Wednesday, September 30, 2009

The Health Information Technology Platform Meeting

Today at Harvard Medical School, Zak Kohane and Ken Mandl assembled 100 folks to discuss "Substitutability" - the notion that EHRs of the future will be more modular and more iPhone app-like, possibly with common Application Programming Interfaces.

Some of the speakers at the conference were Mitch Kapor (Lotus founder), Sean Nolan (Microsoft), David McCallie (Cerner), Alfred Spector (Google), Rob Kolodner (formerly of ONC), David Liss (New York Presbyterian), Charles Friedman (currently at ONC), Mark Frisse (Vanderbilt), Clay Christensen (HBS), David Kibbe (Senior Advisor to AAFP), Aneesh Chopra (US CTO), Todd Park (HHS CTO), and Regina Herzlinger (HBS)

I served on the opening panel called Open or Closed Platforms? One or More Platforms.

Here are a few of the key points.

I suggested that standards can be required at different levels of specificity depending on the transaction. e-Prescribing transactions should be highly specified to ensure the right drug, right dose, right form, right patient are transmitted securely with data integrity from provider to pharmacy.
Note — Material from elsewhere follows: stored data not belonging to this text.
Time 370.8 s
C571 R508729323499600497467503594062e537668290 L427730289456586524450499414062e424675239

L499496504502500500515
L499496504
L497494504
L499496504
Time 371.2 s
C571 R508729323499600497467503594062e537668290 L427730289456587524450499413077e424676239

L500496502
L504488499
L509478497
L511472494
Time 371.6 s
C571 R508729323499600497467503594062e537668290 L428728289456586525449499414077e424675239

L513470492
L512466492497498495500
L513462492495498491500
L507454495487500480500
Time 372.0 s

Sharing an office note might be done with less specificity - a secure transport layer plus a human readable payload that might be XML such as a CCD document, PDF, or a scanned TIF image. Quality measures are very precise and require a high degree of specificity to ensure comparability among clinicians and institutions. Even though these examples have different levels of specificity required for interoperability, the architecture is left open to innovation - these transactions could be done in comprehensive EHRs, iPhone apps, or PHRs with point to point data exchange or via a healthcare information exchange.
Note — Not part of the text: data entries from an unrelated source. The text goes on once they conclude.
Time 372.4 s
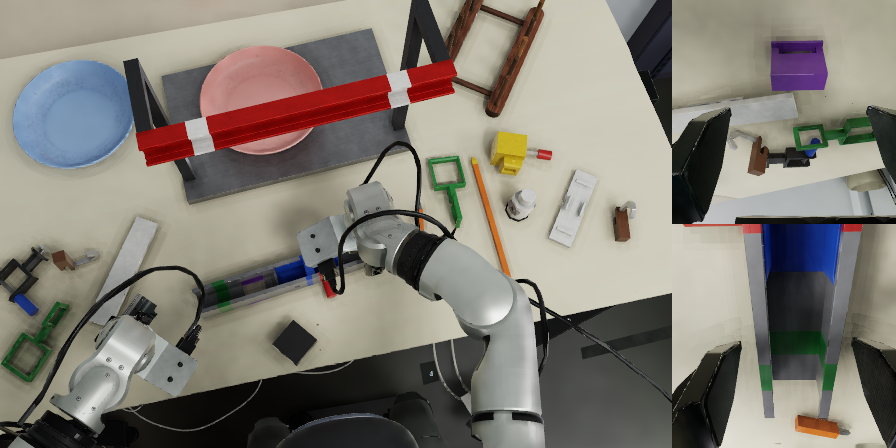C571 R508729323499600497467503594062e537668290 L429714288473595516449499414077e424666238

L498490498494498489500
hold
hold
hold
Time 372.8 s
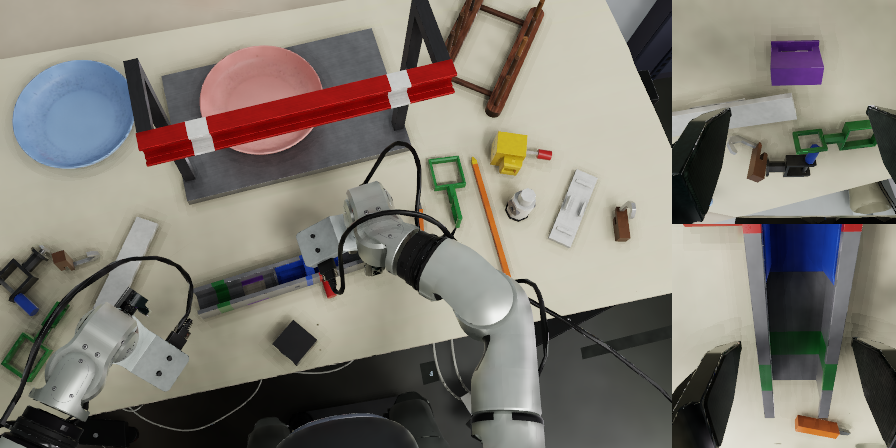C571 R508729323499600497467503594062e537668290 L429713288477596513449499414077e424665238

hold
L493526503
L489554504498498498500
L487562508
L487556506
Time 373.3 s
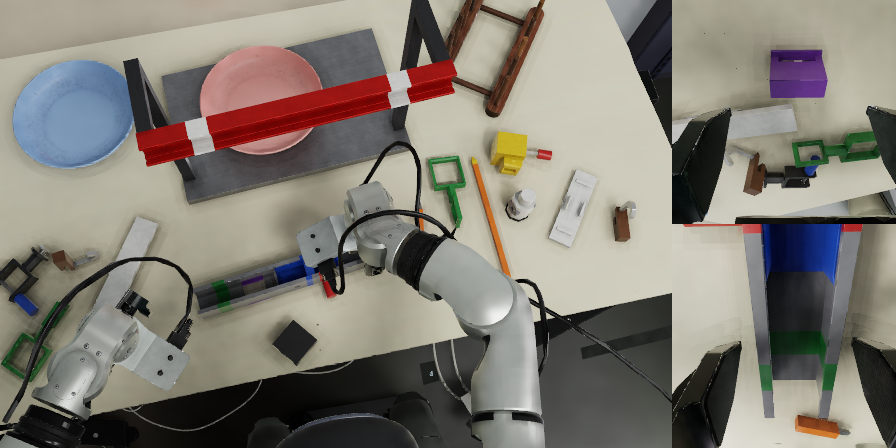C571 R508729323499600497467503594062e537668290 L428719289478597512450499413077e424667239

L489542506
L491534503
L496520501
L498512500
Several of the panelists thought a common API in front of various EHR vendor products was unlikely. Exchange at the data layer was viewed by all as very possible and most thought the meaningful use plan for 2011,2013, and 2015 data exchanges made sense.

All agreed that common data transport with appropriate security is important.

The general theme of the panel was openness. Microsoft offers a standards-based way to enter and retrieve data from healthvault. Cerner is supporting XDR, XDM and XDS as well as Cerner proprietary APIs which enable custom plugin applications to work with their products. OpenMRS is an open source platform for electronic health record development, embraced widely in developing countries.

The move toward more openness - regardless of architecture, platform, or open source/proprietary product type - was refreshing. To me, being able to extract data out of an EHR (even via a proprietary API) combined with common data transport standards and translation into structured vocabularies gives us a path forward for health information exchange in the near term.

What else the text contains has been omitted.